Implications pour le yen et le Nikkei

Pour le yen, la combinaison d'une hausse confirmée et d'une trajectoire claire au-delà est globalement favorable, particulièrement dans un contexte de faiblesse du yen que la BoJ a citée comme un point de pression. L'écart de taux d'intérêt avec les autres grandes économies a été un moteur persistant de cette faiblesse, les taux japonais — même après les hausses déjà réalisées — restant inférieurs à ceux des États-Unis et de l'Europe, maintenant une pression de carry trade sur la devise.

La lecture pour le Nikkei est plus nuancée : le scénario de croissance et de hausse des salaires soutient le récit de la demande intérieure et des résultats des entreprises, mais la pression supplémentaire à la hausse sur les rendements des JGB à mesure que la trajectoire de hausses se confirme demeure un frein pour les secteurs sensibles aux taux, laissant les exportateurs comme les plus probables surperformeurs relatifs autour de cette décision.
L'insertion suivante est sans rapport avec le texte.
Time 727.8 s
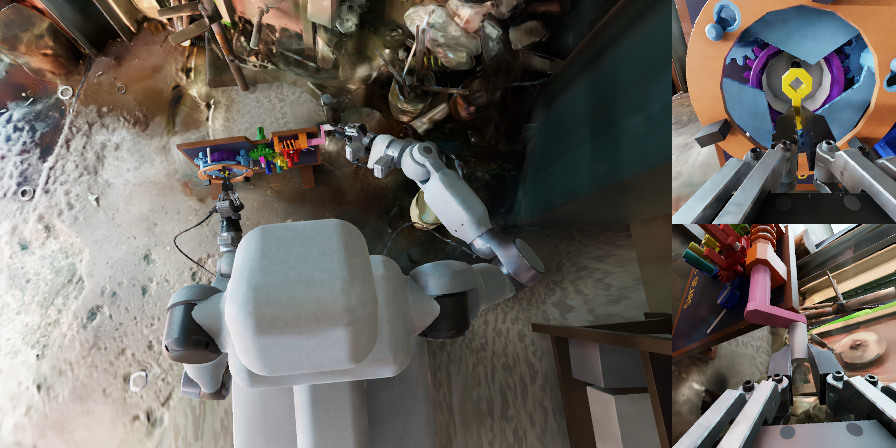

La hausse des taux étant désormais quasi acquise, l'attention des investisseurs se déplace vers la manière dont la banque centrale présentera les risques liés au conflit en cours et à son resserrement passé, alors qu'elle évalue la trajectoire au-delà de septembre — une distinction susceptible de compter davantage pour le yen et le Nikkei que la décision elle-même. Les prochaines publications à surveiller incluent le rapport de perspectives économiques de la BoJ accompagnant la réunion, ainsi que les données mensuelles sur les salaires et l'inflation, qui testeront si le récit d'une reprise tirée par les salaires s'étend au second semestre.